The innkeep almost helped, but she knew that he would never risk his sons. She prayed for help, that Auryen might return, or Gyile would burst through the door. But it was not so.
Then she remembered, the Peacock had said that she called out to him, and that he could freely answer. Quickly she decided that it would have to work again. She could not fight, as she was still tired and weak.
She rose to stand, and she prayed. No somatic gesture, no verse, pure thought expressed her prayer. She imagined her god in front of her and-
The sound of splitting wind, brushing barely past her, the Head's sword preempted it. She could not focus. Worse yet, her only means of defense was still upon the bar.
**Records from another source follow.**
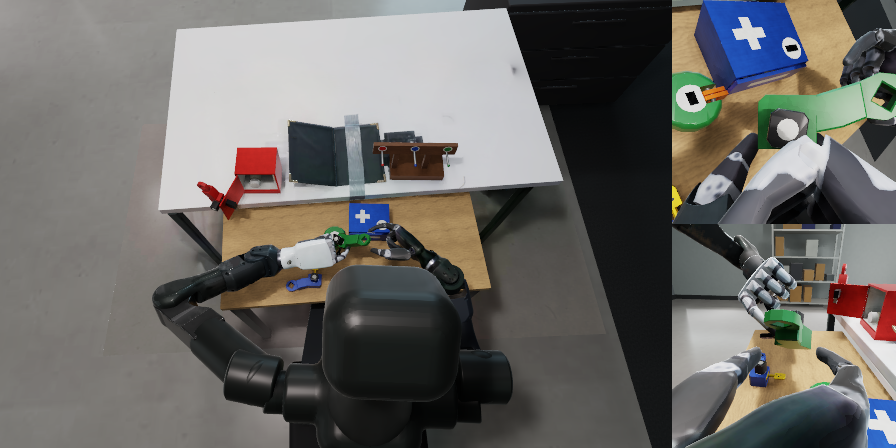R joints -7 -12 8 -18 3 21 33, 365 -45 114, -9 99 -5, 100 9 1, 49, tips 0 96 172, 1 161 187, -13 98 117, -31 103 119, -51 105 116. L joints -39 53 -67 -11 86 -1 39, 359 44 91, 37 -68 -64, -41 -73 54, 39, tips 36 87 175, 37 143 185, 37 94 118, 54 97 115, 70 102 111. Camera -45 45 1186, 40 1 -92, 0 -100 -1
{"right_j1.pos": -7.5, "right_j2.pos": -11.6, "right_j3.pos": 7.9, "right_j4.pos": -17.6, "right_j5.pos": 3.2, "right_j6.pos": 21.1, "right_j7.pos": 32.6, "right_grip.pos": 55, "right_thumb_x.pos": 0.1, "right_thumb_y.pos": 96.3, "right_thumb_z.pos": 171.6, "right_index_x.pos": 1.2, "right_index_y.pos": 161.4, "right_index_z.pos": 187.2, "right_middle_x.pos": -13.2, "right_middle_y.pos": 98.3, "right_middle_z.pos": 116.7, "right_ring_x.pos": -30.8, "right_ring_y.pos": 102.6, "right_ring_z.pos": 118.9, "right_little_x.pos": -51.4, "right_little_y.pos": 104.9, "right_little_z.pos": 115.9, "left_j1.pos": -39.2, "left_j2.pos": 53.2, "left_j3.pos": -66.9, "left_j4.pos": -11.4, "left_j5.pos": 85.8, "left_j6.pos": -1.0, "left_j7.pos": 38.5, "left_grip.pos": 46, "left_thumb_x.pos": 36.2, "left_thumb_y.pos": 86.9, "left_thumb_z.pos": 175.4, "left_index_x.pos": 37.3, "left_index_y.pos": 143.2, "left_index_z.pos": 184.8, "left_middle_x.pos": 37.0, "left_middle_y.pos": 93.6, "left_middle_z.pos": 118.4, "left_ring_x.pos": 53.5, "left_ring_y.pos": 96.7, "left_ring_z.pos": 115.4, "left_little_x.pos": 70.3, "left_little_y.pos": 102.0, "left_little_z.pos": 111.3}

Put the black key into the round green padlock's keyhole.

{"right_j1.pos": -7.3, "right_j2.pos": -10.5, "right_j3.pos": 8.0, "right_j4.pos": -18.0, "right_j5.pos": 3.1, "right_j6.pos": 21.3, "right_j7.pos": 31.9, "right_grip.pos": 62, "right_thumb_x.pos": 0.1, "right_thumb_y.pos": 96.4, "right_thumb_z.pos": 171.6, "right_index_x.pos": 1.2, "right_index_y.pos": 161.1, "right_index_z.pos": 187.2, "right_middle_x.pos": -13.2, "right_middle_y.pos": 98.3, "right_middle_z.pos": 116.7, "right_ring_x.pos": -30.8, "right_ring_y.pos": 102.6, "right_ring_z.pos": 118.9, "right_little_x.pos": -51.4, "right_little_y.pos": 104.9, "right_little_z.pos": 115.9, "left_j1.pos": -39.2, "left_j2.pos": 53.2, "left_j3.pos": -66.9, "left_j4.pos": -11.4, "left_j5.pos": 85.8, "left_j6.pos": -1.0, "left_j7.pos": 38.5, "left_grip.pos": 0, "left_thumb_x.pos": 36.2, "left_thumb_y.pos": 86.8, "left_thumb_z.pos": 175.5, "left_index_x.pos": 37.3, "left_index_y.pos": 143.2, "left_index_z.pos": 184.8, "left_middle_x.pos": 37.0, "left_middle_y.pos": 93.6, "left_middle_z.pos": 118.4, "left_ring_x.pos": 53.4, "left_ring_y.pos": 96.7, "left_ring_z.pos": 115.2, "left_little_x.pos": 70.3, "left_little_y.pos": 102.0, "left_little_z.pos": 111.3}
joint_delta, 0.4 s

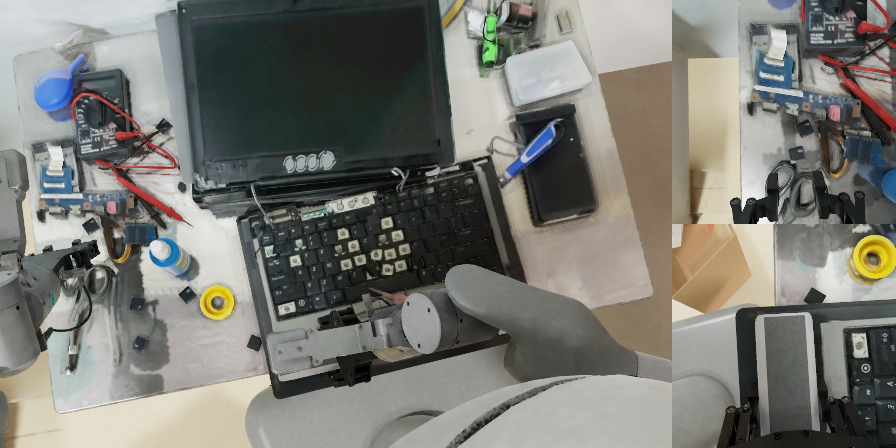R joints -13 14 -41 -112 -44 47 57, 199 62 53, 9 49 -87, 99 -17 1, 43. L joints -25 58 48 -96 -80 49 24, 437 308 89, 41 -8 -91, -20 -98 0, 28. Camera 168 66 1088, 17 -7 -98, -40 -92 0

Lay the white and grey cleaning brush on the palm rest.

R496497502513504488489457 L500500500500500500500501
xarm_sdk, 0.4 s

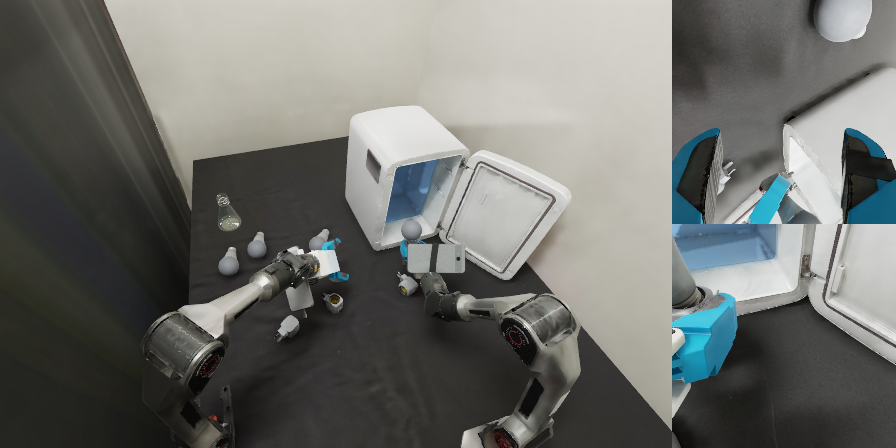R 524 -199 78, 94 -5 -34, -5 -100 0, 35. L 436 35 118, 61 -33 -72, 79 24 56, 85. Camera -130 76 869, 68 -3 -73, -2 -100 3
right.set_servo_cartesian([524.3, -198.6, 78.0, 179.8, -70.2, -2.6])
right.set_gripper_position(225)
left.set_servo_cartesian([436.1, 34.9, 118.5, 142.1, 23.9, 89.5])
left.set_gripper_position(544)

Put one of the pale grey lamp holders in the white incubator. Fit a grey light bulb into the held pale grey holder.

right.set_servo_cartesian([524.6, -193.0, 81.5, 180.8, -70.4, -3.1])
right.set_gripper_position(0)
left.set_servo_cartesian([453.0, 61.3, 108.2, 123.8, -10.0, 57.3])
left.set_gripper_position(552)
She was right of the bar from where they were sat, with the Head still approaching. She needed Feathered Edge, not only to wield, but to focus. But it was at the center of the table. She shuffled backwards, surrendering ground to the head as he calmly approached.
His posture was a fluid and frightening thing. His head did not bob or weave, it was level as he approached. From where she crouched, he glided towards her.
She was now behind the bar, watching his approach. The Head raised one of his swords to strike from above, but Tannen saw his feign. The true attack came from her side. She dived out of the way over the bar, in this motion she had grabbed Feathered Edge.
She crashed and rolled on the ground near to the balcony. The Head vaulted over the counter with great flourish to continue his pursuit, but the distance was made, and she had time to pray.
Tannen held true the sword. Tannen raised it like colors of war. Tannen breathed out her own conviction, her loyalty. The weapon shone with this, with her faith, and he would now know it. Blinded. Not with blasphemy. Far from blasphemy. Reverence.
Even if she was shunned, she knew with her call he would come to her. She must have failed him long ago, and still he appeared in her time of need. Her belief in this shone too.
It was white, then there was a blue. She released her hand of her blade. Light faded to show all upon their knees or hands. The Head was stuck on his knees, his head and body leaned back, hands aloft in front. The blue did not disappear, instead it was a tall and awesome fowl.
"To be lauded again so is strange. Paladin, for why?"